US 11,914,567 B2
Text-based machine learning extraction of table data from a read-only document
Hongyang Yu, Wentworth Point (AU); Hanieh Borhanazad, Sydney (AU); and Sandip Mandlecha, Pune (IN)
Assigned to Coupa Software Incorporated, San Mateo, CA (US)
Filed by COUPA SOFTWARE INCORPORATED, San Mateo, CA (US)
Filed on Oct. 25, 2022, as Appl. No. 17/973,511.
Application 17/973,511 is a continuation of application No. 17/074,957, filed on Oct. 20, 2020, granted, now 11,500,843.
Claims priority of application No. 202011037847 (IN), filed on Sep. 2, 2020.
Prior Publication US 2023/0049389 A1, Feb. 16, 2023
This patent is subject to a terminal disclaimer.
Int. Cl. G06F 16/22 (2019.01); G06F 16/93 (2019.01); G06N 3/04 (2023.01); G06K 9/62 (2022.01); G06V 30/412 (2022.01); G06V 30/414 (2022.01); G06F 18/213 (2023.01); G06N 3/045 (2023.01)

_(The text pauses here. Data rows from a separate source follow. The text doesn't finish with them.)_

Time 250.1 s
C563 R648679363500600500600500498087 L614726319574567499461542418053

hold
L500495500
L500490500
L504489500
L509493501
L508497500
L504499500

CPC G06F 16/2282 (2019.01) [G06F 16/93 (2019.01); G06F 18/213 (2023.01); G06N 3/045 (2023.01); G06V 30/412 (2022.01); G06V 30/414 (2022.01)] 20 Claims
OG exemplary drawing
 
1. A computer-implemented method, comprising:
extracting text rectangle data from a digital electronic document;
converting the text rectangle data to a feature map that indicates text rectangle-level numerical data and spatial locations of text rectangles in the document;
by at least one convolutional neural network, processing the text rectangle-level numerical data to produce table-level numerical data including a spatial location of a table portion of the document, probabilities of text rectangles belonging to row canonicals, and probabilities of text rectangles belonging to column canonicals;
formatting and storing the table-level numerical data in a searchable, editable data record;
wherein the method is performed by one or more computing devices.